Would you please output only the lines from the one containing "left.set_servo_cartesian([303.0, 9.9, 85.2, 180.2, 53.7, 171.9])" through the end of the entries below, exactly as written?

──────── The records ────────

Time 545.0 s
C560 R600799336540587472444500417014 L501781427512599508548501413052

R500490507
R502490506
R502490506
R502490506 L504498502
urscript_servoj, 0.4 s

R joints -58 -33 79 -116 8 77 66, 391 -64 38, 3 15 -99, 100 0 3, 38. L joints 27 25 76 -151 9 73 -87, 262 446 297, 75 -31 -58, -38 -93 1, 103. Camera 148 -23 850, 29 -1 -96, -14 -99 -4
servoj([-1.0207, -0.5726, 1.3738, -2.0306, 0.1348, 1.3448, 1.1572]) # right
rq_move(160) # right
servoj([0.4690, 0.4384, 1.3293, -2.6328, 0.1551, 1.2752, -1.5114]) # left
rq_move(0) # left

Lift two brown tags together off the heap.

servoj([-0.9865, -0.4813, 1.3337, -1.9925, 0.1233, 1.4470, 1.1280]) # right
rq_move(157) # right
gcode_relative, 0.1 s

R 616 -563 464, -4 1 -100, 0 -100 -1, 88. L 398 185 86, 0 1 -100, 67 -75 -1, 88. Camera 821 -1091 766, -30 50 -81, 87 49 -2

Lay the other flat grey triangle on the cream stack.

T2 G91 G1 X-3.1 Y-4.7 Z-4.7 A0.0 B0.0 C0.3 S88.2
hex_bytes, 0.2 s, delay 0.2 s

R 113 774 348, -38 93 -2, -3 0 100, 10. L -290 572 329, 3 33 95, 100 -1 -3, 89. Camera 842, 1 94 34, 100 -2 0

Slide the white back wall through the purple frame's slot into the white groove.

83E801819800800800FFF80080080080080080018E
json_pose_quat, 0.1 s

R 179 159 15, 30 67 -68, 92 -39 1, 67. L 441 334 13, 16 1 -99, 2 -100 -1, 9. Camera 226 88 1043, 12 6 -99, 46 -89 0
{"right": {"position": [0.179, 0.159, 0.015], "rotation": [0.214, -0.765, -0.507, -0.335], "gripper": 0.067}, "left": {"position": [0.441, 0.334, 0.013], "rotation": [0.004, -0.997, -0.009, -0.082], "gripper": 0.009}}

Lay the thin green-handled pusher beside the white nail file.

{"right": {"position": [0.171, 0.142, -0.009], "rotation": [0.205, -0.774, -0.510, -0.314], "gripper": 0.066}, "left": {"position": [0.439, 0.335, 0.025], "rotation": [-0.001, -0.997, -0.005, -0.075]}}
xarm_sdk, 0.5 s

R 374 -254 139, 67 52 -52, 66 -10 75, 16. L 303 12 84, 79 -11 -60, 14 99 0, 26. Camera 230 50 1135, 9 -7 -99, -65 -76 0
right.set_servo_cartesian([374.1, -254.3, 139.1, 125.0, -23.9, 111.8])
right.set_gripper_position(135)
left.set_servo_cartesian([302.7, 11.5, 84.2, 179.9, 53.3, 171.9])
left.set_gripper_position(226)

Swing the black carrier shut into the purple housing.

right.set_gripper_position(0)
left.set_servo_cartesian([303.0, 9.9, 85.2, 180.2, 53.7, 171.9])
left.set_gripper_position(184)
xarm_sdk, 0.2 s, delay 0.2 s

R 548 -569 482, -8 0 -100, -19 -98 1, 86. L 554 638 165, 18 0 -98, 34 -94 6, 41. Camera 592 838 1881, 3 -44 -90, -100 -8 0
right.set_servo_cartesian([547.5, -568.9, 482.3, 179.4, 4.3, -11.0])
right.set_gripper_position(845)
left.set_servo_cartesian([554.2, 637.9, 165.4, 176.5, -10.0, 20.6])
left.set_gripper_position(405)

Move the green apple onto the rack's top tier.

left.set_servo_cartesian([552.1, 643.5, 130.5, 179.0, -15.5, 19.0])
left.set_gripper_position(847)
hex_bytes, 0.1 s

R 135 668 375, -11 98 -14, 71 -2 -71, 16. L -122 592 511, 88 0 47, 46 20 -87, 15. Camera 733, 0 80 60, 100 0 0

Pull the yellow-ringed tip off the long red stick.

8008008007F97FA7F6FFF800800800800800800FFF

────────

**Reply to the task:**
left.set_servo_cartesian([303.0, 9.9, 85.2, 180.2, 53.7, 171.9])
left.set_gripper_position(184)
xarm_sdk, 0.2 s, delay 0.2 s

R 548 -569 482, -8 0 -100, -19 -98 1, 86. L 554 638 165, 18 0 -98, 34 -94 6, 41. Camera 592 838 1881, 3 -44 -90, -100 -8 0
right.set_servo_cartesian([547.5, -568.9, 482.3, 179.4, 4.3, -11.0])
right.set_gripper_position(845)
left.set_servo_cartesian([554.2, 637.9, 165.4, 176.5, -10.0, 20.6])
left.set_gripper_position(405)

Move the green apple onto the rack's top tier.

left.set_servo_cartesian([552.1, 643.5, 130.5, 179.0, -15.5, 19.0])
left.set_gripper_position(847)
hex_bytes, 0.1 s

R 135 668 375, -11 98 -14, 71 -2 -71, 16. L -122 592 511, 88 0 47, 46 20 -87, 15. Camera 733, 0 80 60, 100 0 0

Pull the yellow-ringed tip off the long red stick.

8008008007F97FA7F6FFF800800800800800800FFF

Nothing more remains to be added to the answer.